Y_n=Σ_mS_m cos [(α_n−α_m)/2]  (8)

This shows, as is well known in the prior art, that the performance of the N-2-N encoding/decoding scheme in terms of source separation is perfect for channels that are diametrically opposite on the Scheiber sphere or on the encoding circle, but generally poor otherwise. For instance, with a passive matrix decoding scheme, source separation is never better than 3 dB for channels located in the same quarter of the encoding circle. The consequence of this poor source separation performance is that the subjective localization of sounds in reproduction of the output signals over loudspeakers is much less sharp and defined that in the original multichannel recording.

Prior-Art Active Matrixed Surround Decoders

By varying the decoding coefficients ρ_Ln and ρ_Rn in Eq. (7), an active matrixed surround decoder can improve the source separation performance compared to that of a passive matrix decoder in conditions where the matrix-encoded signal presents a strong directional dominance. Existing active matrixed surround decoders assume that the matrix-encoded signal {L_T, R_T} was generated by matrix encoding of an original multichannel recording intended for reproduction in a horizontal-only multichannel surround loudspeaker layout such as the standard 4-channel and 5-channel formats. They also inherently assume that the multichannel output of the matrix decoder is produced for the same multichannel horizontal-only playback format or a close variant of it.
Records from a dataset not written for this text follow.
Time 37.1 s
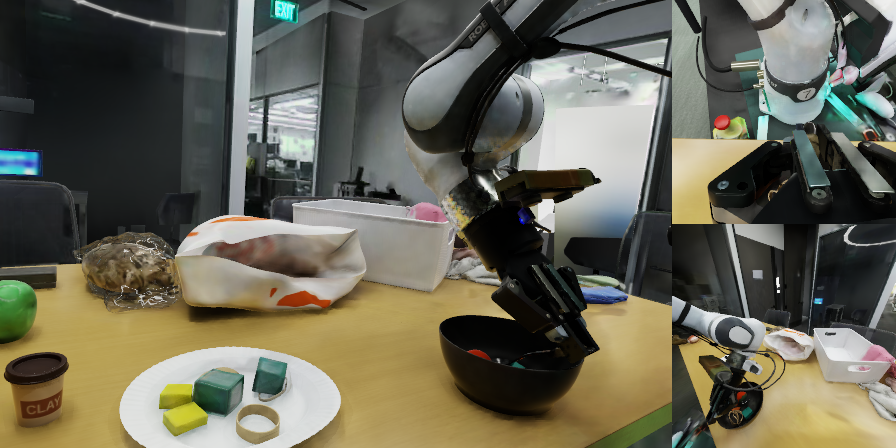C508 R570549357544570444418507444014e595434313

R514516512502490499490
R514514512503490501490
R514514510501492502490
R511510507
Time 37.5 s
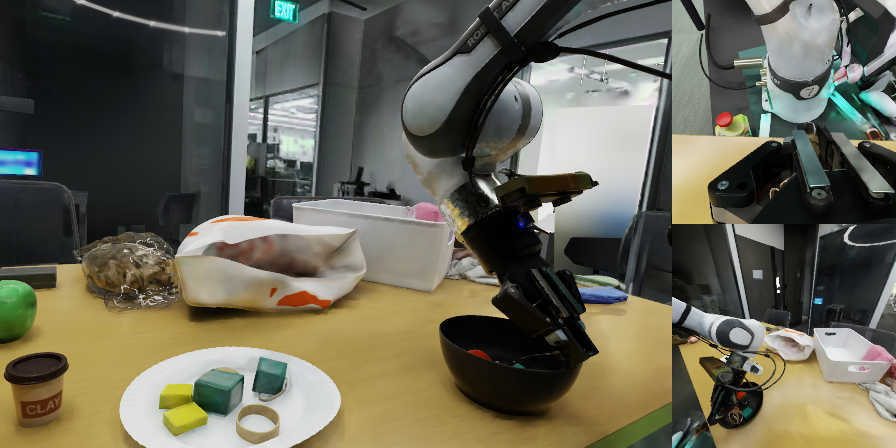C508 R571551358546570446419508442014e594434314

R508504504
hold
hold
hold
In such active decoders, an improvement in perceived source separation is achieved by use of a “steering” algorithm which continuously adapts the decoding coefficients according to a measured “dominance vector.” This dominance vector, denoted hereafter δ={δ_x, δ_y}, is computed from the encoded signals as

δ_x=(∥R_T∥²−∥L_T∥²)/(∥R_T∥²+∥L_T∥²)

δ_y=(∥L_T∥²+∥R_T∥²)−(∥L_T−R_T∥²)/(∥L_T+R_T∥²)+(∥L_T−R_T∥²)  (9)

where the squared norm ∥.∥² denotes signal power.
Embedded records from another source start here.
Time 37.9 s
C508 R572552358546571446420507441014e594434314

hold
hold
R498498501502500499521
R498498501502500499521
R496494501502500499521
The magnitude of the dominance vector |δ| measures the degree of directional dominance in the two-channel matrix-encoded signal {L_T, R_T} and is never more than 1; therefore the dominance vector δ always falls on or within the encoding circle.

When the matrix encoded signal {L_T, R_T} represents a single sound source encoded at notional position {α, β} on the Scheiber sphere, the dominance vector can be shown to coincide with the projection of the position {α, β} onto the horizontal plane

δ′_x=sin α

δ′_y=cos α cos β  (10)

When a single sound source is pairwise panned between two adjacent channels in the original multichannel recording, the magnitude of the dominance vector |δ| is maximum and the dominance vector points towards the due position of the sound source. The resulting encoding locus is illustrated in FIG. 4, where the dominance vector is plotted for a pairwise panned sound source in 10-degree azimuth increments. In FIG. 4, circle symbols (∘) represent the dominance vector positions obtained when the original recording is in the standard 4-channel format (L, C, R, S), matrix-encoded according to Eq. (3). Square symbols (□) represent the dominance vector positions obtained when the original recording is in the standard 5-channel format (L, C, R, Ls, Rs), matrix-encoded according to Eq. (4) and the surround encoding angle α₀ defined in Eq. (5) is 148 degrees.

By dynamically tracking directional dominance, prior-art active time-domain matrixed surround decoders are, in theory, able to correctly reproduce a single discrete sound source pairwise panned to any position around the listener over a horizontal multichannel surround loudspeaker reproduction system. This involves dynamically adjusting the decoding coefficients to mute the decoder output channels that are not directly adjacent to the estimated sound position indicated by the dominance vector.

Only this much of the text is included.